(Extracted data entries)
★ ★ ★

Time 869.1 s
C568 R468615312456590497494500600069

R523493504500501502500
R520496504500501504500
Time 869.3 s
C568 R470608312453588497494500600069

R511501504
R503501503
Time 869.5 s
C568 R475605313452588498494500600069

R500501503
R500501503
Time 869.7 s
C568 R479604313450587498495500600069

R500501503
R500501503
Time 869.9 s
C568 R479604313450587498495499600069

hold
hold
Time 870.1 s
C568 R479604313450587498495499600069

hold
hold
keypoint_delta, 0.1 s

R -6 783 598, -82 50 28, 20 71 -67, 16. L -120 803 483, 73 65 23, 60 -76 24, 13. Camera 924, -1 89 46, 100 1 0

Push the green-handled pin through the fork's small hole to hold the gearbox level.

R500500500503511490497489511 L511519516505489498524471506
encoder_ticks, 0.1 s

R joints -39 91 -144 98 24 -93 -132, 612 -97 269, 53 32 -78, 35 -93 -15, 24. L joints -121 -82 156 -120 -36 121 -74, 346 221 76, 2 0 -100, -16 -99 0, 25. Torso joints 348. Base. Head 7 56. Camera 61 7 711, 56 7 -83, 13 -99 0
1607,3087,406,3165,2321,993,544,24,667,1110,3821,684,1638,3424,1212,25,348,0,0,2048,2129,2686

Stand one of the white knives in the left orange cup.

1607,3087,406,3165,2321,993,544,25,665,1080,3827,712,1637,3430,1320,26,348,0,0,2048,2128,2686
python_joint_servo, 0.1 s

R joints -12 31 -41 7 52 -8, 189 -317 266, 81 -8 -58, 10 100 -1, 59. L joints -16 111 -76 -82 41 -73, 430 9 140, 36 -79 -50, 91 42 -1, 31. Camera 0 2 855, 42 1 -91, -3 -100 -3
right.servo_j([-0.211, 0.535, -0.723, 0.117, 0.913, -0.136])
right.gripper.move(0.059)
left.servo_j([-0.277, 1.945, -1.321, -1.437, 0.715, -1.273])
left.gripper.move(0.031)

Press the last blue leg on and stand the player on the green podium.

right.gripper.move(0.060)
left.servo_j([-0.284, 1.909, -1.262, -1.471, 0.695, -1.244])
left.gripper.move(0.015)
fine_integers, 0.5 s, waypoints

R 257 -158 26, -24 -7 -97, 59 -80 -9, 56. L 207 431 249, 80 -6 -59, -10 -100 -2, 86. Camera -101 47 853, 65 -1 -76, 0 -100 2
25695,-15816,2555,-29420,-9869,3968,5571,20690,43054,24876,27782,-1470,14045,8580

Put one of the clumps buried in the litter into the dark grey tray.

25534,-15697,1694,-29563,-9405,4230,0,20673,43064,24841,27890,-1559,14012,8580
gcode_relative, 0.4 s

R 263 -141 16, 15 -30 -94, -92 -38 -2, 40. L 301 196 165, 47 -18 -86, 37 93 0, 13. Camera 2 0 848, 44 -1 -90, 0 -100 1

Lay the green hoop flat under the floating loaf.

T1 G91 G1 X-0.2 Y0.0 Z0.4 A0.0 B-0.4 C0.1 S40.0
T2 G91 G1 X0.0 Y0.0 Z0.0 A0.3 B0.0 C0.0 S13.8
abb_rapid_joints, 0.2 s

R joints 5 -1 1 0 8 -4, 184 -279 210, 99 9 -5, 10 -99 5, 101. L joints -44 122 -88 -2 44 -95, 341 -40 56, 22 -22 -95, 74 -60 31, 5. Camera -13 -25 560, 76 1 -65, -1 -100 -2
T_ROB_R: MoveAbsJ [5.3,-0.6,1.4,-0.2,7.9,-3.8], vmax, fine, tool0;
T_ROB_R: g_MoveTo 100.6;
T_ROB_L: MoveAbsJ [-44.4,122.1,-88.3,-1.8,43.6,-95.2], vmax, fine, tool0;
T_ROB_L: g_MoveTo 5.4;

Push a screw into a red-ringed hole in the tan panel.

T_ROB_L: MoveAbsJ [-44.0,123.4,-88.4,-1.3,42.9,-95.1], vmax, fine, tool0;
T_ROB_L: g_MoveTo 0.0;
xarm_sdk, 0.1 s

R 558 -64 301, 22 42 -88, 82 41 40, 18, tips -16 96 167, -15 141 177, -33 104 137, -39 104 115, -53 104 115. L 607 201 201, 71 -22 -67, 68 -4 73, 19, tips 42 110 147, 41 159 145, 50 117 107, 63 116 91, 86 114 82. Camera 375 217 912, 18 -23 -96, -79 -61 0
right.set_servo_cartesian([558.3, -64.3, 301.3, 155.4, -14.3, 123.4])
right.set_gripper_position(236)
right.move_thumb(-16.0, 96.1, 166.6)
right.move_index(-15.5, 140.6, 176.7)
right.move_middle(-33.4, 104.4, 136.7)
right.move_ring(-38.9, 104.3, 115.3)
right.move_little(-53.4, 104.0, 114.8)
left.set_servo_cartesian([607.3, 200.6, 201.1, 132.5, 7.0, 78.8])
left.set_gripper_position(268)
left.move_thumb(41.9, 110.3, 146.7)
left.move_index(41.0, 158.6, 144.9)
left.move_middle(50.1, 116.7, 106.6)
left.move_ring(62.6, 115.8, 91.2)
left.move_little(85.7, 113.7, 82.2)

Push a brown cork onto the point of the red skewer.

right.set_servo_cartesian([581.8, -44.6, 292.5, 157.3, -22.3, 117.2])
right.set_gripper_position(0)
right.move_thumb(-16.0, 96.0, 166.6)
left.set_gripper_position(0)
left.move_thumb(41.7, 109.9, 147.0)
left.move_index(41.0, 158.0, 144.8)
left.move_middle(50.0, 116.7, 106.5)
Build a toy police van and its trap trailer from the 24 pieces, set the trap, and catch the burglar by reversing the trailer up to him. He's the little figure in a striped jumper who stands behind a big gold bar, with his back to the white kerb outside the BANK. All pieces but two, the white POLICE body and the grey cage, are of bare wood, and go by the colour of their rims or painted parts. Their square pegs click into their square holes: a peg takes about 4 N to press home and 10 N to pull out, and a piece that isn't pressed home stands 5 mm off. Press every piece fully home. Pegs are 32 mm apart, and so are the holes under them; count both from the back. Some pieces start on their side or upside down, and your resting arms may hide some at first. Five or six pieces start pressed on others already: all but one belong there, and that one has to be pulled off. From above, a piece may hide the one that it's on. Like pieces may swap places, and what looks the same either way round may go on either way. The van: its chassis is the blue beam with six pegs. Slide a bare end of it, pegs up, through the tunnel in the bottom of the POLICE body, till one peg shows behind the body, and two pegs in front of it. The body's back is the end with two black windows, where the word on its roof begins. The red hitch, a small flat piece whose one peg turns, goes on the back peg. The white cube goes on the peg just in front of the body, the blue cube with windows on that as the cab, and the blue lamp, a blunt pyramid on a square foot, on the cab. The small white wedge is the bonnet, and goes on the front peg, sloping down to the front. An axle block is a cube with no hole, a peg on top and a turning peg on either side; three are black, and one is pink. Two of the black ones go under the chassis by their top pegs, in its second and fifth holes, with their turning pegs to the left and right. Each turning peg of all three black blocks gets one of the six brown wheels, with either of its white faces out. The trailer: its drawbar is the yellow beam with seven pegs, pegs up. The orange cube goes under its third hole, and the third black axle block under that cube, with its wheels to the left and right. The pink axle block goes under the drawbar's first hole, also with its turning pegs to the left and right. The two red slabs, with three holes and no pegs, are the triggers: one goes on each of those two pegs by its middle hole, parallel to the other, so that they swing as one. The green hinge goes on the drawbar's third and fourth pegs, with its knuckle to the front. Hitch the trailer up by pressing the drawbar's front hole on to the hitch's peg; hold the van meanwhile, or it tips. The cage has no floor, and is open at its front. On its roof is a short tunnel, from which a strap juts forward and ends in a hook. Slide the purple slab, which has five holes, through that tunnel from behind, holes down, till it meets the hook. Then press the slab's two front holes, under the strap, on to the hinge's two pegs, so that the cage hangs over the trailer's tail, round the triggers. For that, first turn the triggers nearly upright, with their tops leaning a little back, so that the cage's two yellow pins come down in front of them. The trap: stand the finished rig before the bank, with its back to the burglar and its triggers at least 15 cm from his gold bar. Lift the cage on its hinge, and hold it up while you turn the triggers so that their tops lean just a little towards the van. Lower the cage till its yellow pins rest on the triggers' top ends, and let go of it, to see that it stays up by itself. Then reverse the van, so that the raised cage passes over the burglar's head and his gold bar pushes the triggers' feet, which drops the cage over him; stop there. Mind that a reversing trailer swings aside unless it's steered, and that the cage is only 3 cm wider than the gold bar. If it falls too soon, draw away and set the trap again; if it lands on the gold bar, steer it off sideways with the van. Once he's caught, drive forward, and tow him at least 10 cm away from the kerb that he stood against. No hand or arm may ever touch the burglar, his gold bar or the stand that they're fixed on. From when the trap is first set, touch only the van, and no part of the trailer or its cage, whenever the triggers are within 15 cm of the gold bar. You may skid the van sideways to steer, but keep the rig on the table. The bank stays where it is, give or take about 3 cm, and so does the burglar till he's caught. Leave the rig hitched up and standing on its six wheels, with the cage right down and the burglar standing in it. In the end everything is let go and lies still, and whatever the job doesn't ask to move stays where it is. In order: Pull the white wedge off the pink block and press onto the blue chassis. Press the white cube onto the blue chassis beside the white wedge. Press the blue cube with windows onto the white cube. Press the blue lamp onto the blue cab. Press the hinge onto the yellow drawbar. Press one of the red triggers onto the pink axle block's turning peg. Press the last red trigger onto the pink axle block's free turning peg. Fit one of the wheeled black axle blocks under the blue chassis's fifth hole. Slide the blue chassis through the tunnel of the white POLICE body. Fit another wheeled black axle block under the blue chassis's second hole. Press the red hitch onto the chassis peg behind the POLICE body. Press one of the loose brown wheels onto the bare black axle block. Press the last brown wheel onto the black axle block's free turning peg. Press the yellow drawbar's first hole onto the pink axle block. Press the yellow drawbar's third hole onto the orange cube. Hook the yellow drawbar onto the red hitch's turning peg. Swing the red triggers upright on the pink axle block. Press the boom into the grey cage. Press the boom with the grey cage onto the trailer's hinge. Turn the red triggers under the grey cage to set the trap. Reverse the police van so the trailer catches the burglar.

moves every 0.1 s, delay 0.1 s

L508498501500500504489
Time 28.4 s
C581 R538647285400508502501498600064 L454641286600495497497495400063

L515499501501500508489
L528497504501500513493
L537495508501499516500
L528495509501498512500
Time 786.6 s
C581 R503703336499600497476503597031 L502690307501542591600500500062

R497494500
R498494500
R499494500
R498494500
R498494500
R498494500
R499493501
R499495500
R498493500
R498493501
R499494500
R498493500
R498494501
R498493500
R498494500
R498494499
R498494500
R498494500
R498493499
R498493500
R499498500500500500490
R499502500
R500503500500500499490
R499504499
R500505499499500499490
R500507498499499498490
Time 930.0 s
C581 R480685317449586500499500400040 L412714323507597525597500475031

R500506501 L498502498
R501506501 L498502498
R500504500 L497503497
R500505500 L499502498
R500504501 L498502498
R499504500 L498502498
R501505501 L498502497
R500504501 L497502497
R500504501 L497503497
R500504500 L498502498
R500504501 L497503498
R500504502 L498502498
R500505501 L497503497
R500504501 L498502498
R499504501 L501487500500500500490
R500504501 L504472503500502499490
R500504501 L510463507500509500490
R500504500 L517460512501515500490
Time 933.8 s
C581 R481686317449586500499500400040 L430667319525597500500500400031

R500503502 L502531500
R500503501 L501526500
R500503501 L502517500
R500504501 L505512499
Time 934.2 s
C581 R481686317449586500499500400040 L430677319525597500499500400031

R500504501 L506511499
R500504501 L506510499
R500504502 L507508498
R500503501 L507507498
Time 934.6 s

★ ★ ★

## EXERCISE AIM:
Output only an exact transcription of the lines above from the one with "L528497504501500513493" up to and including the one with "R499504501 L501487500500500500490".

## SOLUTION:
L528497504501500513493
L537495508501499516500
L528495509501498512500
Time 786.6 s
C581 R503703336499600497476503597031 L502690307501542591600500500062

R497494500
R498494500
R499494500
R498494500
R498494500
R498494500
R499493501
R499495500
R498493500
R498493501
R499494500
R498493500
R498494501
R498493500
R498494500
R498494499
R498494500
R498494500
R498493499
R498493500
R499498500500500500490
R499502500
R500503500500500499490
R499504499
R500505499499500499490
R500507498499499498490
Time 930.0 s
C581 R480685317449586500499500400040 L412714323507597525597500475031

R500506501 L498502498
R501506501 L498502498
R500504500 L497503497
R500505500 L499502498
R500504501 L498502498
R499504500 L498502498
R501505501 L498502497
R500504501 L497502497
R500504501 L497503497
R500504500 L498502498
R500504501 L497503498
R500504502 L498502498
R500505501 L497503497
R500504501 L498502498
R499504501 L501487500500500500490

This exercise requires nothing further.